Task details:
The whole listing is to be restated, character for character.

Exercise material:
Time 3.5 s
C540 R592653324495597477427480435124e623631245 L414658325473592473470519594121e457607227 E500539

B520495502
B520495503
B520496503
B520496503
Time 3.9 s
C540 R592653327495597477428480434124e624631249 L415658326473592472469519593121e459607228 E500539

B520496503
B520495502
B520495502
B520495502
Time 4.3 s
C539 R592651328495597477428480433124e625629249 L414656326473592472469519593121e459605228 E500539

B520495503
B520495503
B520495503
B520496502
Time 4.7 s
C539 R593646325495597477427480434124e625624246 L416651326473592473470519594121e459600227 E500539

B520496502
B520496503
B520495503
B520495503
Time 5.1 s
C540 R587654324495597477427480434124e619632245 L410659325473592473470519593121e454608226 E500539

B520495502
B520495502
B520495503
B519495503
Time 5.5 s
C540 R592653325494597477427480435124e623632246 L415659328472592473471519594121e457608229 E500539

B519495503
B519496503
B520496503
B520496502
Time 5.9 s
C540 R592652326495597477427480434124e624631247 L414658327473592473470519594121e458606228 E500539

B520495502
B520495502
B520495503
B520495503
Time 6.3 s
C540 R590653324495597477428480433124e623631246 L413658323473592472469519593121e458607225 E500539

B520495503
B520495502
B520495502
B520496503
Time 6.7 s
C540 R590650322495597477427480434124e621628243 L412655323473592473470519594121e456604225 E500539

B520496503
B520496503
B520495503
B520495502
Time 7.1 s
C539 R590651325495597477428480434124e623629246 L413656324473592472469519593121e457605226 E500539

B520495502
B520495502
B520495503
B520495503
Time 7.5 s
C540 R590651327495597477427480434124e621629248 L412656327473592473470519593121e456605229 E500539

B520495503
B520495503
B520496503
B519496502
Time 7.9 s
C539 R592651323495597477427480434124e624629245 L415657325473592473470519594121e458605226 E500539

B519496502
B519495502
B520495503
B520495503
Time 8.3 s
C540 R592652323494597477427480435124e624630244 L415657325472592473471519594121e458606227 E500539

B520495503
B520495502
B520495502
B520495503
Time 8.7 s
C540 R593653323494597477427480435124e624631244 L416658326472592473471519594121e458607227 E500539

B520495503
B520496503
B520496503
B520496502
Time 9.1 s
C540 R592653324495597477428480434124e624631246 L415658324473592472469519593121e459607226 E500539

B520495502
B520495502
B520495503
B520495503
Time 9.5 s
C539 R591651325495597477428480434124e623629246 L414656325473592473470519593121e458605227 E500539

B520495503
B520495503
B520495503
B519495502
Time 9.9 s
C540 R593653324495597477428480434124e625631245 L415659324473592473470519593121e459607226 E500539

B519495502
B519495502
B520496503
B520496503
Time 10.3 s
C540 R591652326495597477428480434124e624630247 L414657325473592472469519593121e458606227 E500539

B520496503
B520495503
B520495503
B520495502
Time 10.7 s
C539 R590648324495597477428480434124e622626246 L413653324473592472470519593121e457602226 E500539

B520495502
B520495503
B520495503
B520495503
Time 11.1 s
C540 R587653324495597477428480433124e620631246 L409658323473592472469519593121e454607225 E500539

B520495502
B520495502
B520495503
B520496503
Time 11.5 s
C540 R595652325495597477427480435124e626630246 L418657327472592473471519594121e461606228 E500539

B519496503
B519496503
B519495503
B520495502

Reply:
Time 3.5 s
C540 R592653324495597477427480435124e623631245 L414658325473592473470519594121e457607227 E500539

B520495502
B520495503
B520496503
B520496503
Time 3.9 s
C540 R592653327495597477428480434124e624631249 L415658326473592472469519593121e459607228 E500539

B520496503
B520495502
B520495502
B520495502
Time 4.3 s
C539 R592651328495597477428480433124e625629249 L414656326473592472469519593121e459605228 E500539

B520495503
B520495503
B520495503
B520496502
Time 4.7 s
C539 R593646325495597477427480434124e625624246 L416651326473592473470519594121e459600227 E500539

B520496502
B520496503
B520495503
B520495503
Time 5.1 s
C540 R587654324495597477427480434124e619632245 L410659325473592473470519593121e454608226 E500539

B520495502
B520495502
B520495503
B519495503
Time 5.5 s
C540 R592653325494597477427480435124e623632246 L415659328472592473471519594121e457608229 E500539

B519495503
B519496503
B520496503
B520496502
Time 5.9 s
C540 R592652326495597477427480434124e624631247 L414658327473592473470519594121e458606228 E500539

B520495502
B520495502
B520495503
B520495503
Time 6.3 s
C540 R590653324495597477428480433124e623631246 L413658323473592472469519593121e458607225 E500539

B520495503
B520495502
B520495502
B520496503
Time 6.7 s
C540 R590650322495597477427480434124e621628243 L412655323473592473470519594121e456604225 E500539

B520496503
B520496503
B520495503
B520495502
Time 7.1 s
C539 R590651325495597477428480434124e623629246 L413656324473592472469519593121e457605226 E500539

B520495502
B520495502
B520495503
B520495503
Time 7.5 s
C540 R590651327495597477427480434124e621629248 L412656327473592473470519593121e456605229 E500539

B520495503
B520495503
B520496503
B519496502
Time 7.9 s
C539 R592651323495597477427480434124e624629245 L415657325473592473470519594121e458605226 E500539

B519496502
B519495502
B520495503
B520495503
Time 8.3 s
C540 R592652323494597477427480435124e624630244 L415657325472592473471519594121e458606227 E500539

B520495503
B520495502
B520495502
B520495503
Time 8.7 s
C540 R593653323494597477427480435124e624631244 L416658326472592473471519594121e458607227 E500539

B520495503
B520496503
B520496503
B520496502
Time 9.1 s
C540 R592653324495597477428480434124e624631246 L415658324473592472469519593121e459607226 E500539

B520495502
B520495502
B520495503
B520495503
Time 9.5 s
C539 R591651325495597477428480434124e623629246 L414656325473592473470519593121e458605227 E500539

B520495503
B520495503
B520495503
B519495502
Time 9.9 s
C540 R593653324495597477428480434124e625631245 L415659324473592473470519593121e459607226 E500539

B519495502
B519495502
B520496503
B520496503
Time 10.3 s
C540 R591652326495597477428480434124e624630247 L414657325473592472469519593121e458606227 E500539

B520496503
B520495503
B520495503
B520495502
Time 10.7 s
C539 R590648324495597477428480434124e622626246 L413653324473592472470519593121e457602226 E500539

B520495502
B520495503
B520495503
B520495503
Time 11.1 s
C540 R587653324495597477428480433124e620631246 L409658323473592472469519593121e454607225 E500539

B520495502
B520495502
B520495503
B520496503
Time 11.5 s
C540 R595652325495597477427480435124e626630246 L418657327472592473471519594121e461606228 E500539

B519496503
B519496503
B519495503
B520495502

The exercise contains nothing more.